Mondros Mütarekesi, İzmir Hadisesi, ‘Sevr Muahedesi’ gibi müstesna bir nokta-i nazarla telakki ettiğim vekâyiden sonra gelen mesailde, daima icabat-ı meşrutiyete tevfik-i hareket eyledim ve bu sebeple muhtelif kabinelerin muhtelif, belki mütehalif ictihadlarına riayet ettim. Mustafa Kemal’i Anadolu’ya gönderen ve bilahare devlet-i metbûasını tanımadığı cihetle tenkili için kuvve-i askeriye şevkine lüzum gösteren kabinelere mümâşaatımda, hükümet-i mes’ule ile makam-ı hükümdarînin münasebet-i mütekâbilesine ait icabat-ı meşrutiyetten ayrılmamak arzusu ve bazı esbâb-ı zaruriye-i siyasiye âmil olmuştur.”
Böyle bugün için anlaşılması güç bir dille devam eden beyannâmede, Sultan Vahideddin, yurt dışına çıkışına temasla diyor ki:
“Bu ayrılığım, bilhassa Harb-i Umumi’den sonra kendi ef ’alinin hesabını vermek mevkiinde bulunanlara karşı ef ’alimin hesabını vermekten korkmak kabilinden olmayıp müdafaa ve hakk-ı kelâmdan memnu bir hâlde hayatımı göz göre göre tehlikeye teslim etmek gibi emr-i ilâhinin ve akl-ı selimin kabul etmeyeceği bir şeyden içtinap eylemek ve hem de ‘el-Firâru mimmâ la-yutâk min süneni’l mürselîn’ fetva-yı şerifi üzere müekkil-i zîşanımın hicret-i nebeviyyelerine ait olan sünnet-i seniyyeye ittiba etmekten ibarettir.”
Yurt dışına çıkışını böyle “hicret’le izah eden Sultan Vahideddin, uzun beyannâmesinde, hakkındaki iddiaları cevaplandırmakta ve şöyle tamamlamaktadır:
“Misafir olduğum bilad-ı mukaddese-i Arabiyye’nin hükümdar-ı âli-tebârı ile ahali-i necibesi taraflarından gerek benim hakkımda ve gerek vatancüdâ diğer hemşerilerim hakkında gösterilen âsâr-ı mihman-nevâzî-yi şükrü mahmidetle yâd ettiğim gibi haiz oldukları asalet-i mümtâze ve mutahharaya muvafık bir suretle hareket eden müşaru’n-ileyh celaletu’l-melik hazretleriyle aile-i muhteremeleri erkânının teâlî-i şan u şereflerini ve bu sayede bilad-ı mukaddese-i Arabiyye’nin ve sekene-i necibesinin tarihe ziynet veren mazileriyle layık oldukları inkişaf-ı mes’uda mazhar olmalarını da cidden temenni ederim.

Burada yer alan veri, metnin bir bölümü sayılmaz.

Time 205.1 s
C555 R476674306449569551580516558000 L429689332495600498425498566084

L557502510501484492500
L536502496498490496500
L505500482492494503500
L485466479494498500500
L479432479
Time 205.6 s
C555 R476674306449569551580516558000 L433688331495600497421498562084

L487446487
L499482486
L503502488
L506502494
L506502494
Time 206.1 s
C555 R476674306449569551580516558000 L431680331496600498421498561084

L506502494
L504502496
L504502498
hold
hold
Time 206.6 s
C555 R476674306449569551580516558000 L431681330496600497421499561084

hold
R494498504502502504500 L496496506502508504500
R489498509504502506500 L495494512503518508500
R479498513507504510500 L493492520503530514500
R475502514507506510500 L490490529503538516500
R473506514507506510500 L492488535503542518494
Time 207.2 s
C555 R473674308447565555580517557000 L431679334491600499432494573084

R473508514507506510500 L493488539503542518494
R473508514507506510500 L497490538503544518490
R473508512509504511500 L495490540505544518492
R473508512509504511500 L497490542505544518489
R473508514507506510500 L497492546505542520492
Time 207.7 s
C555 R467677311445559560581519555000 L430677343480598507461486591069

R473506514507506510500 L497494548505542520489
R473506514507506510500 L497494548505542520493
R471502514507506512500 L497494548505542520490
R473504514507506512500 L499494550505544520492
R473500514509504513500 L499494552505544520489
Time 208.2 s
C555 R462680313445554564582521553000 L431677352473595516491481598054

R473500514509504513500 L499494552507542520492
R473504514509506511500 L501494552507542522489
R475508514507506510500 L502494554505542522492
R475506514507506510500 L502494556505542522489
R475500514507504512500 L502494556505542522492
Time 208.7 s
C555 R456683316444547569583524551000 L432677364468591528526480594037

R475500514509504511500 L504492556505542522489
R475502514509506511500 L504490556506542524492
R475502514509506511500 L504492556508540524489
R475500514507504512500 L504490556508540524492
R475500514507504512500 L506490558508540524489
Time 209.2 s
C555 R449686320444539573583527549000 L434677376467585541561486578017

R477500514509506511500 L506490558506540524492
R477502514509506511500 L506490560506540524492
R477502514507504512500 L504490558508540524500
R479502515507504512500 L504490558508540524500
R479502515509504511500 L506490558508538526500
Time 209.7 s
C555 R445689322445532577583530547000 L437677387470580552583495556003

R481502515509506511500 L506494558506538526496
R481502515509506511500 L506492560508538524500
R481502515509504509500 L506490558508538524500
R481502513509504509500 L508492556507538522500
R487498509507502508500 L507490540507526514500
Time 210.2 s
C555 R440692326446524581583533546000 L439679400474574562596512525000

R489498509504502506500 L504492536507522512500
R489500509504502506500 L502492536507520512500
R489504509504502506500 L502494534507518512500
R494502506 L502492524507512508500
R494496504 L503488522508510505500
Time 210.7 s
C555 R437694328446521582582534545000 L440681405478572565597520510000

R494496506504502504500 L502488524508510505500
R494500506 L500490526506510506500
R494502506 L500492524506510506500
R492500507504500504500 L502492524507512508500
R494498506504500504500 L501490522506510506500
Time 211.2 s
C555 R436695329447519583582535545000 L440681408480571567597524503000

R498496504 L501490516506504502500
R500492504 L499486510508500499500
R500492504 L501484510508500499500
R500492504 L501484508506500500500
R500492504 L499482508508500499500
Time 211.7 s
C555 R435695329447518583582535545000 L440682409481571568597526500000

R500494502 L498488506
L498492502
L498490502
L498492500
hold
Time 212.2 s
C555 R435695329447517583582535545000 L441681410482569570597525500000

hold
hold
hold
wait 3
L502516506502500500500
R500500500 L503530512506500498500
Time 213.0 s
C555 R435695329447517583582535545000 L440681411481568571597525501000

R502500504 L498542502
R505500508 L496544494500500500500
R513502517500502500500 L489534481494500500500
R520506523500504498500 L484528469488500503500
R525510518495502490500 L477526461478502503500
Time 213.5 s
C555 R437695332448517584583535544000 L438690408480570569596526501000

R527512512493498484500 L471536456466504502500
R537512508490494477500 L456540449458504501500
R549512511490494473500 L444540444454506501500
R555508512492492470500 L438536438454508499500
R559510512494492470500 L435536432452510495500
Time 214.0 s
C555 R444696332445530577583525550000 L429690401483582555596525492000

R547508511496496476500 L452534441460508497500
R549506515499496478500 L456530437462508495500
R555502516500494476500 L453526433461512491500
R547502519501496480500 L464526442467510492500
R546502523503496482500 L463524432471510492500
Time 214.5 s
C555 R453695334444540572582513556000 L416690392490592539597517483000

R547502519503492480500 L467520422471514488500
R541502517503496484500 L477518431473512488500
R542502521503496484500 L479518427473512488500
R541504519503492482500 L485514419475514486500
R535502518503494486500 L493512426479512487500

İstanbul’dan müfredatımdan sonra bu ilk beyanımdır.
Ve’s selamu alâ men-ittebe’a’l hüdâ!”
Muhammed Vahideddin bin es-Sultan Abdülmecid Han
Kaynak: Yalan Söyleyen Tarih Utansın, Cilt 9, Sayfa: 85-90
Dipnot:
[1] Mondros Mütarekesi
[2] Görüldüğü gibi beyannâmenin dili çok ağırdır. Refik Halid Karay, bu hususa temasla hatıratında der ki: “Şimdi yapılacak en doğru iş, -lisan itibarıyla güçlükle okunup manasını kavramakta epey zorluk çektiğimiz- şu beyannâme hakkında söylenecekleri tarihe bırakmaktır. Ancak tarih inceleyici ilim adamları için bir vazife var. Beyannâme kimin kaleminden çıkmıştır? Bunu meydana koymak, eski padişahla birlikte Hicaz’a kimlerin gittiğini belirttikten sonra yazılış tarzına bakarak o adamların birini seçmektir. Fikrimce bu, daha ziyade resmî kitabete tamamıyla vâkıf bir zatın eseridir. Araya o kitabete pek uygun düşmeyen cümleler karıştırılmışsa da umumi hitabı değiştirilmemiştir. Tarihçi olmadığıma göre ben bu işin ehli değilim, vaktimi de öldüremem. Ancak padişaha yoldaşlık edenler arasında Rıza Tevfik merhumun da bulunduğunu biliyorum amma üslup onunki değil. Zaten hasbıhallerinde filozof, Hicaz seyahatini -hatta lüzumsuz noktalara kadar- birçok kere anlattığı, tekrarladığı hâlde bizlere böyle bir beyannâmeden bahsetmedi. Böyle olduğuna göre Rıza Tevfik’in rolü ya hiç yoktur yahut pek siliktir. (...)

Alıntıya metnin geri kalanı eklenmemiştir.